JACK Audio Connection Kit is a sound server daemon that allows for connections of audio and MIDI between applications. In the dancensor JACK is responsible for routing the MIDI data from Pure Data’s output and connecting it to the program QmidiNet to be sent out as wireless MIDI Data.

QmidiNet

QmidiNet is a MIDI network gateway via UDP/IP multicast. QmidiNet is an open source application written by Rui Nuno Capela that is designed to send MIDI information using JACK over a local area network; QmidiNet was designed for use with ipMIDI. I needed to add the Qt4 library to the Udoo computer Linux OS in order for QmidiNet to function.
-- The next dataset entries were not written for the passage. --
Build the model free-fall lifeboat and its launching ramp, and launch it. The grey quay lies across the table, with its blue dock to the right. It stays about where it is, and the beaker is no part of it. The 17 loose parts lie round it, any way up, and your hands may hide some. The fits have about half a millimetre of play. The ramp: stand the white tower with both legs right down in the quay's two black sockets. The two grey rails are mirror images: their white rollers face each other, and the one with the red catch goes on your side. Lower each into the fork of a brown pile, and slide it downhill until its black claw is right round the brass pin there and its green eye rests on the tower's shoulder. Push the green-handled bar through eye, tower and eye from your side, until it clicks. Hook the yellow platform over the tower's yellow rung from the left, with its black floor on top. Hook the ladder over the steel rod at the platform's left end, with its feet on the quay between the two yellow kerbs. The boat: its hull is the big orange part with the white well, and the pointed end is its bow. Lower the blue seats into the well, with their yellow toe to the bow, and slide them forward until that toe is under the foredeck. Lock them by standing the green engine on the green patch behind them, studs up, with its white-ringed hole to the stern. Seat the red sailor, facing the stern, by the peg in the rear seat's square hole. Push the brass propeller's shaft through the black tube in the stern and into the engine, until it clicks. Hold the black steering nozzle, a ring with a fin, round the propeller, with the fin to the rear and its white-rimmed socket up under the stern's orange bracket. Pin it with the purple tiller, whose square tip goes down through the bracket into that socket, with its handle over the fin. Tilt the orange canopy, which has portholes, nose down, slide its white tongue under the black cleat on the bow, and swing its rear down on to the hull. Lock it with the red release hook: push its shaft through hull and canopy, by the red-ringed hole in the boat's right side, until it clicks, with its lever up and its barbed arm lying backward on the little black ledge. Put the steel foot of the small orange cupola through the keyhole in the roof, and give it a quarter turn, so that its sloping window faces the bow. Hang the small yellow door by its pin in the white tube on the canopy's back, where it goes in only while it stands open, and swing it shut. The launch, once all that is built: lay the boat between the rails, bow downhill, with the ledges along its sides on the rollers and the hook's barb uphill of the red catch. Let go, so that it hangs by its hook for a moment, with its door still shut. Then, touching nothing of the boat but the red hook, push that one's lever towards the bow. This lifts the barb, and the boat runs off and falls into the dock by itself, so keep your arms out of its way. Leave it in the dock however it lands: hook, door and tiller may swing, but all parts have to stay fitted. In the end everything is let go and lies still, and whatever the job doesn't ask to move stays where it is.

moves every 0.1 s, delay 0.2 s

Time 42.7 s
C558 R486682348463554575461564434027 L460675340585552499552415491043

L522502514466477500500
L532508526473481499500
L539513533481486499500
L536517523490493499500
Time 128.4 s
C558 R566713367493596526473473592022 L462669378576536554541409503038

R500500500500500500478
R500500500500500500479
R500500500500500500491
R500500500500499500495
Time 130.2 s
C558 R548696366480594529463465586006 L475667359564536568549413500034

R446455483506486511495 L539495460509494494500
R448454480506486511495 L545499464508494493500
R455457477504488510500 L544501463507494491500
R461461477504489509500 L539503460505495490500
Qt4 is a library of code used to create GUI applications in multiple distributions.

Wireless Networking / VNC

The dancensor is connected to a Wireless Local Area Network (WLAN). The initial setup of the wireless network settings on the dancensor must be completed while the Udoo computer is plugged into either an HDMI equipped monitor or TV or connected to a Low Voltage Differential Signaling (LVDS) touch screen. The next step was to install TightVNC, which is a free open source VNC compatible remote desktop application that allows for the host computer to access full functionality of the Linux OS. You can start, stop, install, configure and modify all aspects of the Udoo computer the dancer/user is wearing. Allowing full system control in a live environment where performance based variables have the possibility of changing, in an effort to create maximum flexibility and expression for the performer.

ipMIDI

ipMIDI is used on the host DAW computer, the program allows the host DAW computer to communicate wireless MIDI with QmidiNet on the dancensor. The program acts as a MIDI interface allowing the incoming and outgoing MIDI data to be treated as though it were plugged in directly to the host DAW. ipMIDI utilizes the UDP multicast network, it provides up to 20 Ethernet MIDI in ports and 20 MIDI out ports.

 DAW / Ableton Live

The DAW I am using on the host computer is Ableton Live. The dancensor system is able to run on any DAW that can accept and output MIDI considering the host computer can also use the program ipMIDI. Other wireless options are available if ipMIDI is not a useable option on the host system you can run Pure Data on both the dancensor Linux OS and the DAW (Host) computer. I have chosen to run through QmidiNet and ipMIDI in order to make troubleshooting the MIDI easier. A system could be used without any knowledge of Pure Data giving users time to use the system and become familiar with Pure Data programming with hope of users gradually integrating their own pure data programming on the DAW (Host) computer. Some of the choices for my design to utilize Ableton Live as the DAW are Ableton’s stability and functionality in a live environment. The MIDI mapping in Ableton Live provides many options for how the DAW will handle incoming MIDI data. This allows for a large amount of control of the DAW without the need for interaction through conventional methods of keyboard and mouse interaction. The supplied looper with Ableton Live in this situation is used for a single performer using the dancensor to stack multiple loops of audio into a structured but improvisational song by changing instruments. For example can play and loop a drum track, switch instruments to a bass sample, loop a bass riff, and then switch instruments to a piano or horn and loop a melody; all without the need for interacting with the computer physically. All data is sent wirelessly through sensors connected to their body leaving the performer free to move and interact with the music they have created. With FX in the signal chain the music can be changed live to add more depth to a dance performance of music. If multiple dancensor-equipped performers are playing together they could then form an ensemble and create more dramatic music with each member taking sonic space and purpose. By keeping each performer inside the same set of Ableton Live you have control over global quantization to help the performers keep in time while still allowing freedom of self expression.

 

Array 1 is 8 buttons mapped to C4 through C5 in the key of C major, sending out MIDI note on, velocity and note off messages

Array 2 is comprised of a 4 digital buttons used to send MIDI control data and an analog sonar sensor for detecting distance then sending out relative MIDI data

Array 3 is comprised of an analog rotary 10K potentiometer sending MIDI control data, an analog X,Y, joystick sending MIDI control data, a linear 10k potentiometer sending MIDI control data and a digital button sending MIDI control data.